FlightCaster merges its statistical-learning code into Incanter

Two goals have always been kept in mind during the development of Incanter 1) to provide an R-like, interactive statistical and graphics environment for performing data analysis, and 2) to provide a collection of libraries that can be embedded in larger data analysis systems, taking advantage of both the power of the Clojure language and the rich set of libraries available on the JVM for accessing and processing data.

Incanter has provided much of what you would expect from R by combining the power of the Clojure language with Java libraries, like Parallel Colt, jFreeChart, and Processing. The Clojure language itself is well suited for data processing due to its data structures, the sequence abstraction, the powerful sequence processing functions, destructuring, data structure literals, and myriad other niceties.

Now, Incanter’s goal of being embed-able in larger data analysis systems has taken a giant step forward with the merger of Flightcaster‘s code. Flightcaster’s service for predicting airline arrival times is a Clojure- and Hadoop-based distributed statistical-learning system that now has Incanter at the core. Their setup demonstrates how Incanter can scale up to larger data sets by leveraging JVM-based projects like Hadoop, AKKA, or other Clojure-based distributed computing systems. And with the Flightcaster code, Incanter has new functionality in classification, information theory, more probability, more io capabilities, a large range of dependence and similarity measures, and a variety of data transformation functions.

And this marks just the beginning of Flightcaster’s participation in the development of Incanter. Together we are working on a number of algorithms for learning models, structure, ensembles, and more. Future work will also ensure that Incanter can work seemlessly with FlightCaster’s recently open-source Crane framework for managing distributed processes on Hadoop and Amazon’s EC2.

12 responses to “FlightCaster merges its statistical-learning code into Incanter

  1. Very cool. Can you give us a quick summary of the new features in Incanter from the merge?

    • I’m hoping Bradford and I will each blog more in the future on the new libraries. In general, the new functionality is based on FlightCaster’s low-level statistical-learning toolkit, which is used to develop their custom analytics. We plan on developing higher-level functions based on this foundation in the future.

      The following are links to the relevant API documentation. We plan to improve all the docs, and provide more example usage. The following existing Incanter libraries have additional functions:
      incanter.stats: a bunch of new functions, including many distance and similarity metrics,
      incanter.io: more io functions

      and these are entirely new libraries:
      incanter.chrono: a Joda time based library

      This is just the beginning, we plan on a lot more development in the coming months.

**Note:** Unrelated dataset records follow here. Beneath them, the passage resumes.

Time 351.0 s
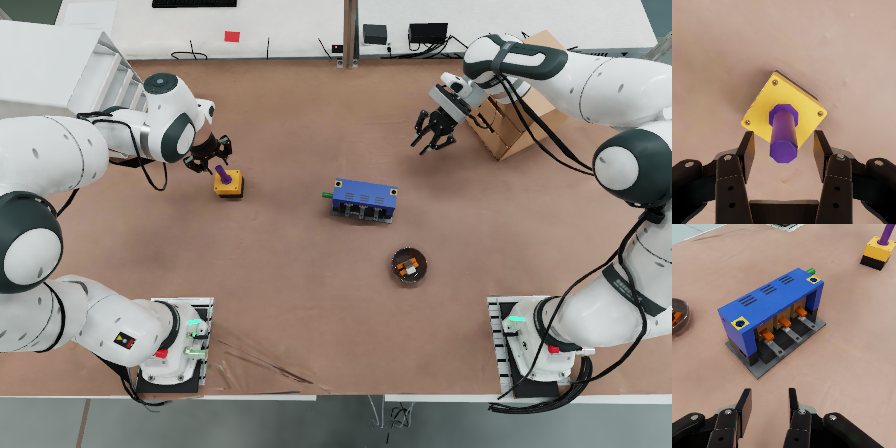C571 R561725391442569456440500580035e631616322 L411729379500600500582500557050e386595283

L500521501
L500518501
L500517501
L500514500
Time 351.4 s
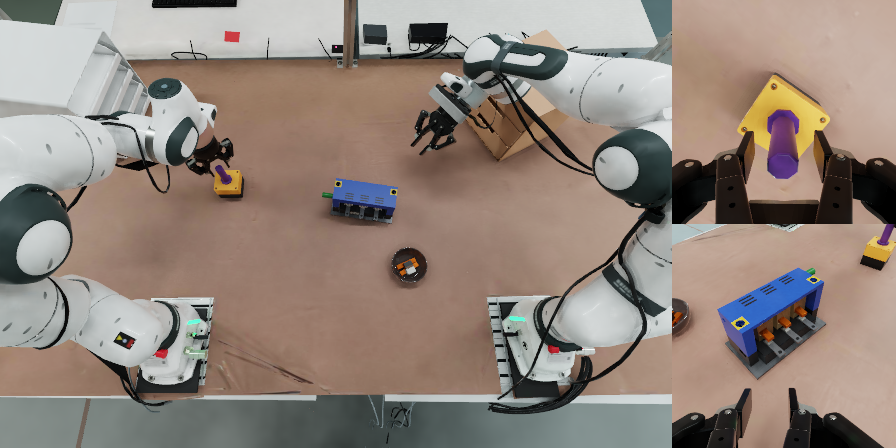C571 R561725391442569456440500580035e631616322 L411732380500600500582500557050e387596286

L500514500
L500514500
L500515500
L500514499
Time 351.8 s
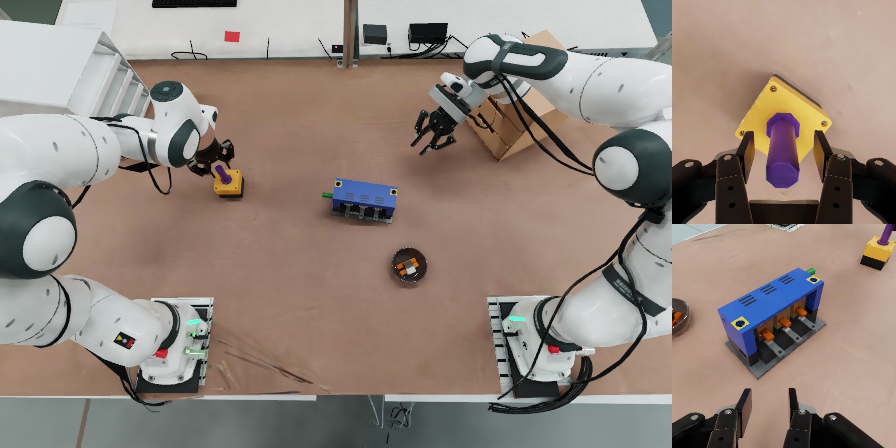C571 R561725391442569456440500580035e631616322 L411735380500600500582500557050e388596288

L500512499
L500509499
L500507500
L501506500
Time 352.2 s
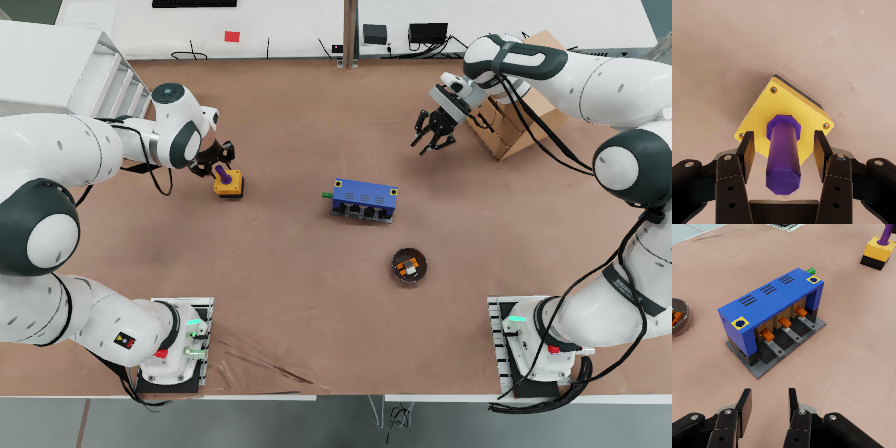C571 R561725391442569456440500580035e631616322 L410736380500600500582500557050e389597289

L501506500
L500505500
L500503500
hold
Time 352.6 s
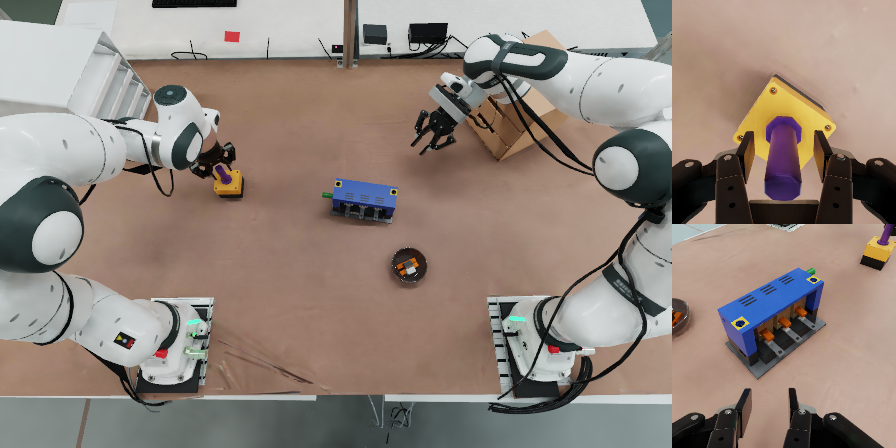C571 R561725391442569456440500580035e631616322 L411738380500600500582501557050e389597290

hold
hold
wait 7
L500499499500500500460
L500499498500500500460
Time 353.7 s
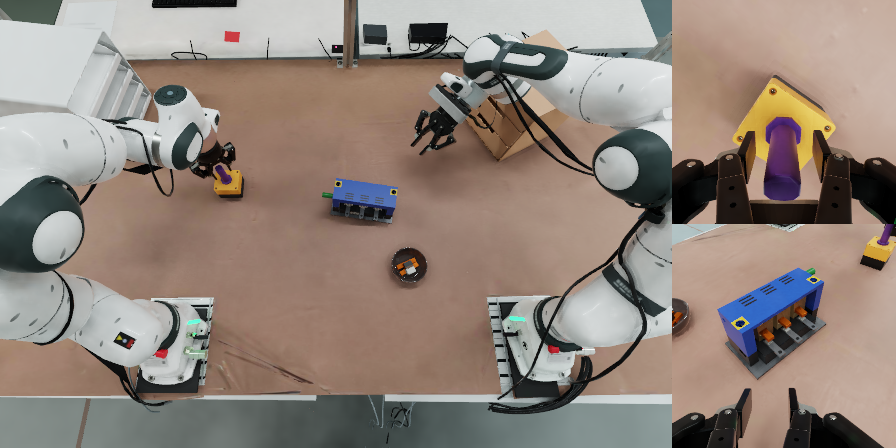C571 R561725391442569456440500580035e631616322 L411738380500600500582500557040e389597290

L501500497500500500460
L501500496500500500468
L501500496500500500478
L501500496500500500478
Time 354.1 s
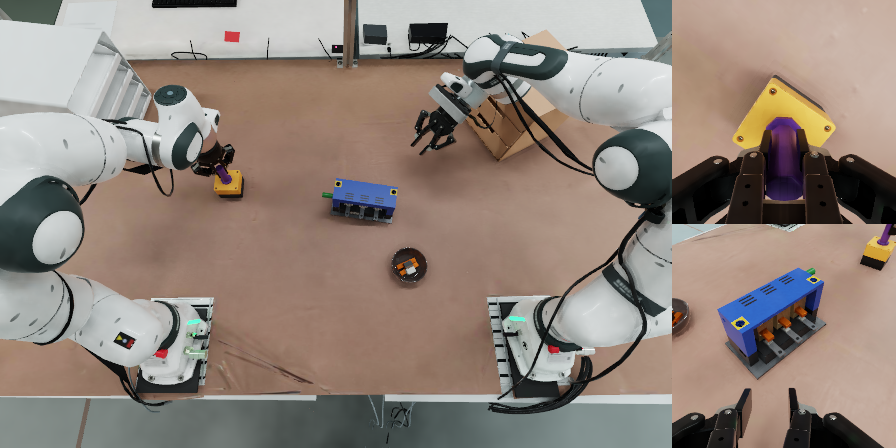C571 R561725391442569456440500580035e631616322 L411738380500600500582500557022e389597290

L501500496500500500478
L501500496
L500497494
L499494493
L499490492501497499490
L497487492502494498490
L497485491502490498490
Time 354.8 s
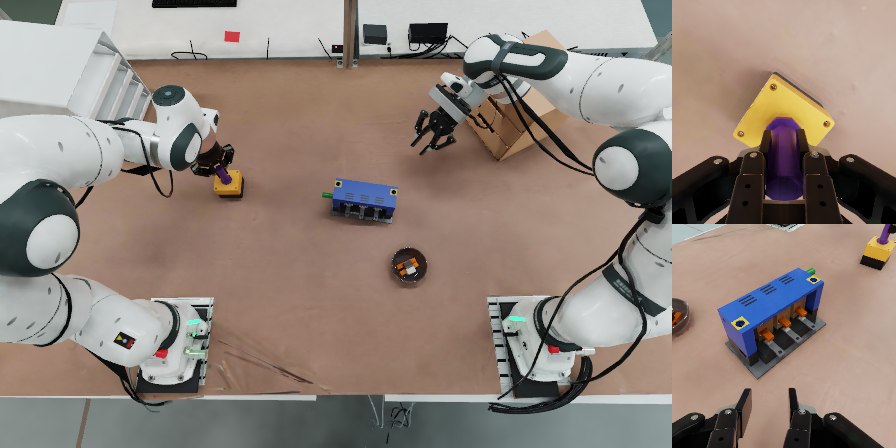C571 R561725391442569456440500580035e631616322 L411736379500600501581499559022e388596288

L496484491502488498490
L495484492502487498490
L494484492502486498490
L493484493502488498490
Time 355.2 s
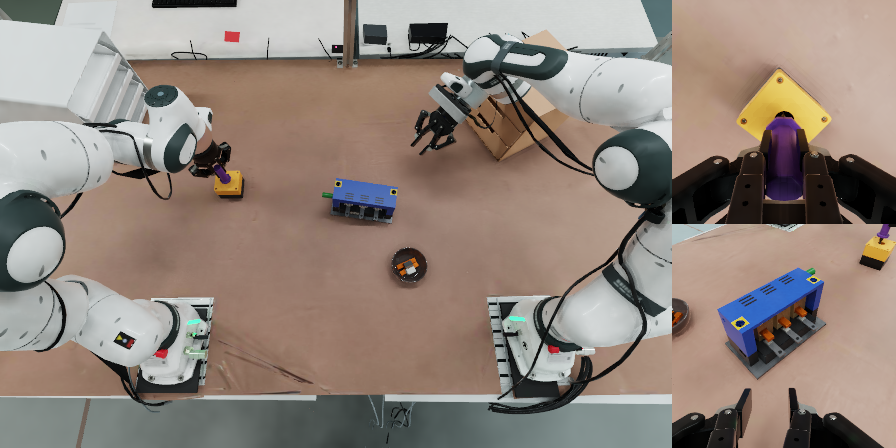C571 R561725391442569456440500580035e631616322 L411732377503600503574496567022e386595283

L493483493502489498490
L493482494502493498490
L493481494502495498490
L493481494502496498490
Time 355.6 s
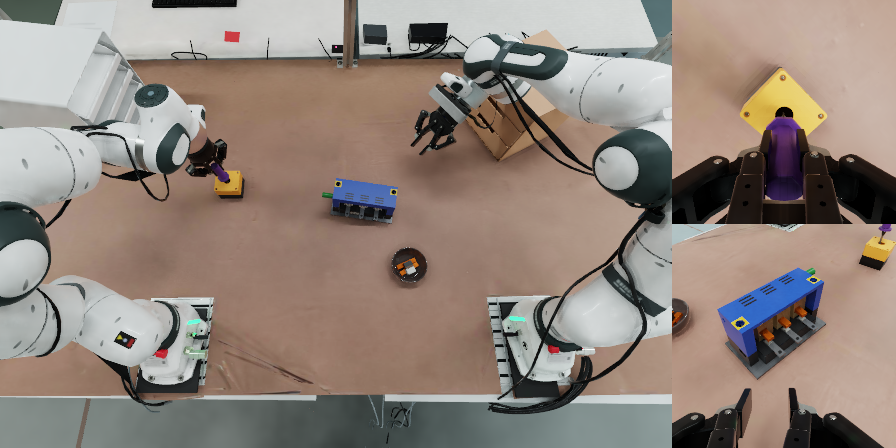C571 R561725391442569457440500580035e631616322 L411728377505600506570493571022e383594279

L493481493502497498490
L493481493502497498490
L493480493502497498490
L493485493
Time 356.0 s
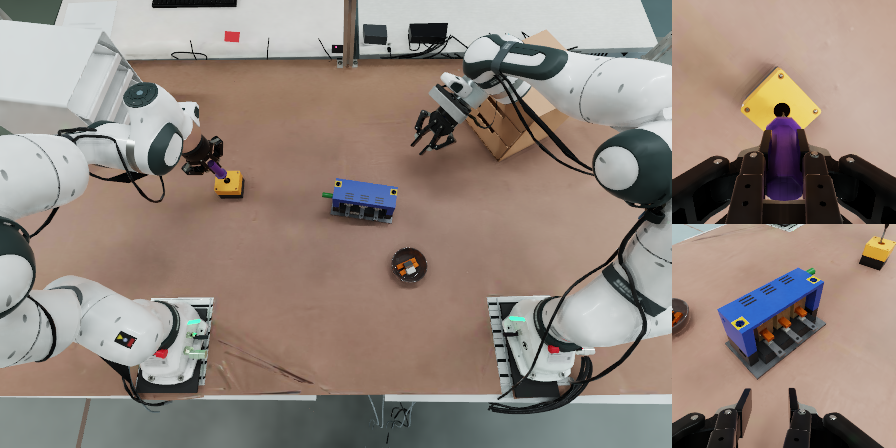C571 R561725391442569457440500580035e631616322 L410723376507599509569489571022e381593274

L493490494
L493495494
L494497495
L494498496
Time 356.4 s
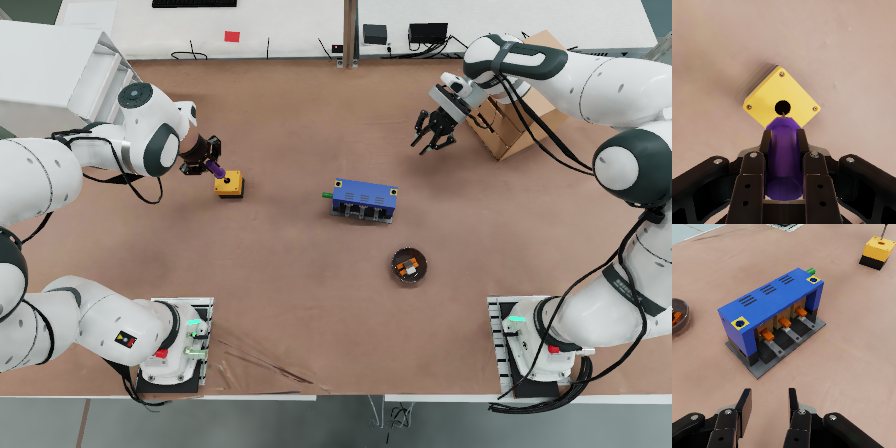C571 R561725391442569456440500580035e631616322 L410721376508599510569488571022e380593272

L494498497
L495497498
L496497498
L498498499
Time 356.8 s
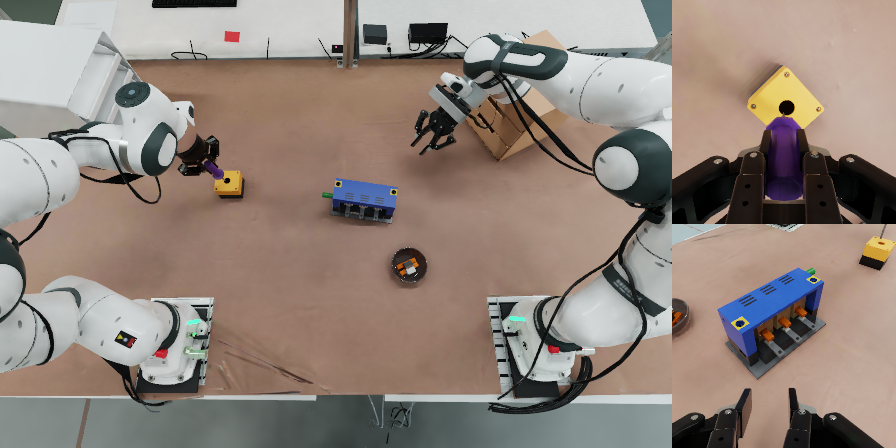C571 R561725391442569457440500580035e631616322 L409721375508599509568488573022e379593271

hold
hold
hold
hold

  2. Great news… Now all we R hackers need your book ready, so we can see what the big deal is. It’s gonna be great!

    • Haha, my work on the book has been a bit delayed by the recent work merging FlightCaster’s code, but I hope to get back to work on it. I do think the recent work may change the emphasis a bit, we’ll see.


  3. Sounds like a fair bit of overlap with Weka.
    Would it be worthwhile to integrate Weka and Clojure. I think there’s an R to Weka package. Obvously incanted can link directly to Weka since it’s 100% java, more easily than R. Is it worth building incanter wrappers to Weka a bit like Colt etc.

    • I have long planned to integrate Weka, and I would still like that to happen. I think the current FlightCaster-based approach has a different emphasis than Weka does. Right now we’re focusing on creating a lower-level toolkit for building custom statistical-learning algorithms that can be embedded in larger systems, including distributed systems. Weka’s approach is to provide a lot of great pre-built learning algorithms, but this approach provides less flexibility than systems like FlightCaster require. However, I think this different emphasis means there’s room for both approaches in Incanter, and I hope to include Weka integration in the future.


  4. Forgot to say fantastic news though….thanks Flightcaster.

  5. Awesome Work David …. Glad to acknowledge that Bradford has jumped on the incanter bandwagon too. I have put a few of your libraries to work in production application (in the financial domain) and can’t say how happy and satisfied I am .

  6. This is some very good stuff. I was already impressed by Incanter and this addition is exactly in line with what we’ll be doing soon (also a startup using machine learning technologies).